We argued inconclusively for awhile until she declared that it was all a misunderstanding and that she was ready to kiss and make up. I said I wanted to do that too—when the semester ended next month.

After denouncing me as a “fucking bore,” she got up to leave. But just before she went out the door, I asked her whether she was really going out with other guys.

“Oh, Mr. Vining!” she responded. “Such a personal question! How unprofessional of you to ask it!” And then she left.

God, what a bitch! But I have to admit: I admire her for her sheer brazenness with Briggs. And I really am looking forward to the end of the semester.

1 comment:

  1. Dear J.V.

    First, I am sorry to start with a downer: this 'novel' sucks.
    You cleverly posted a link on a college board and, at first read, you succeed in giving verisimilitude to the postulate of a first-year grad student (a position I am familiar with) more or less struggling in the academic world. But, with each entry comes another turn of events that is so, so, so, cliché.
    The issue is, you use nicely some topoi of grad life, like grading problems, TA rivalries, tenure intrigues, etc., but you use ALL of them! The star prof bangs the grad-star-disdained waitress girlfriend, the hero's gf takes the class he's TAing... and, above all, what this latest entry foreshadows (oh so gaudily!), the karma backlash of racism. """OMG! Danielle was right! I am in fact a racist for thinking she could have been a racist and now I am called a racist but really I'm not!"" SHOCKER!
    Come on! My only hope is that Briggs does not bang Shivvy (wtf with the names btw? really, it undermines the 'serious' and doesn't bring out any humor... just awkwardness) as well and have her (tacky tacky tacky "tiny detail") scrunchies fell out of his pocket or something like that.
    On another note, frankly your main character is a sham.
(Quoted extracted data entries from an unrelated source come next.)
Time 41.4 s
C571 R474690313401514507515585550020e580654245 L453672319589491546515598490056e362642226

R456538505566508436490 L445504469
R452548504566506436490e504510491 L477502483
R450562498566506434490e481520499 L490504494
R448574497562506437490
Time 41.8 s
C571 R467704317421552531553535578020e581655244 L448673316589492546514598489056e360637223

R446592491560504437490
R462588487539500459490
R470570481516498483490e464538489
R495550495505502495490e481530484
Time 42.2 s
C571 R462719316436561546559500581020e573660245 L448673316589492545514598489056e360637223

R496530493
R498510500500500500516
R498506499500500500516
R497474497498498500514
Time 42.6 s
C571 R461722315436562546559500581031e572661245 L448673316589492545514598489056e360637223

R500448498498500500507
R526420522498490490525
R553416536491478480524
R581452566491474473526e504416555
You make him a self-conscious Rastignac who's ready for the world, bites the hand that raised him, and aspires, nay, requires fame, glorious academic fame. All (ALL) the apartés destined to "biographers" and so on are weak and illogical: if he has such a reflexive approach to what he's writing, why doesn't he go back and put things in perspective, since things themselves fall into place perfectly, the abused gf becoming the cheater, the neorad escaping to neolib haven, the racial grading strategy parallel... Constantly, your hero claims to intelligence, incoming stardom or neo-rad purity are rebuked by stupid things even random commenters pointed out. I'm sure you wrote some of them on purpose, preparing the final judgment/unraveling when the hero will be exposed as a fool. But, and again, I am sorry to say it, it's all see-through. Therefore one the one hand you lose the (interesting) verisimilitude and on the other, your subtle 'tragic irony'falls flat even before the plot profits of it.
    The prose is mediocre, sort of serving the 'diary' purpose, but not exactly what I expected from the next Chomsky (I guess?).
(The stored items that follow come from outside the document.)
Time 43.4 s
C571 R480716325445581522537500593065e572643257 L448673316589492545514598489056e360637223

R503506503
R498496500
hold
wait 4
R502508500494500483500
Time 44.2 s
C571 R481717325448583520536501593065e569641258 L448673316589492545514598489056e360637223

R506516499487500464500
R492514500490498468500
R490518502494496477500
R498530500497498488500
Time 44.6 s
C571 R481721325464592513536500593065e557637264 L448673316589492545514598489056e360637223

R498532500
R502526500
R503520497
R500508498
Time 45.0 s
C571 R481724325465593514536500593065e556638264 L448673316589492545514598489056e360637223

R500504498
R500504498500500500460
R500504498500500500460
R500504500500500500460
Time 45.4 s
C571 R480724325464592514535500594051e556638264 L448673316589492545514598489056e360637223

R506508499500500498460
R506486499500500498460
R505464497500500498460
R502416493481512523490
    To conclude, I shoud and want to say that I never ever comment on blogs or stuff online. The percentage of moronic and shallow comments infuriates me and I steer clear. But here I spent maybe 1/2h commenting and as much reading so I think I am not completely dismissive of your writing endeavor. Some of the situations and characters reminded me of real counterparts, and it is clear you know how to write legible, balanced English. But I urge you (humbly, after all) to reconsider your approach of fiction, as this is currently a hasty patchwork of all the oddities you encountered or heard of fro the Academia. And to strenghten your argument and your main characters, you should keep off this 'diary' format, which dilutes every interesting issue you raise (race, sex, career (tenure, grade, TA-prof relations, administration, conferences)), and passes them off as mere anecdotes of a strikingly obnoxious, self-centered, servile random grad student.

    I would not mind if you removed this comment from the blog, but I would very much hope that you'll keep it somewhere for yourself to reflect on your writings to come. And the good lit references you cite elsewhere should help you too! I found none of the humor you seem to like in 19th century novelists. Have you read David Lodge and William Boyd? It's not as great as Rabelais (I should know, I'm French), but it's worth studying considering your aspirations and themes.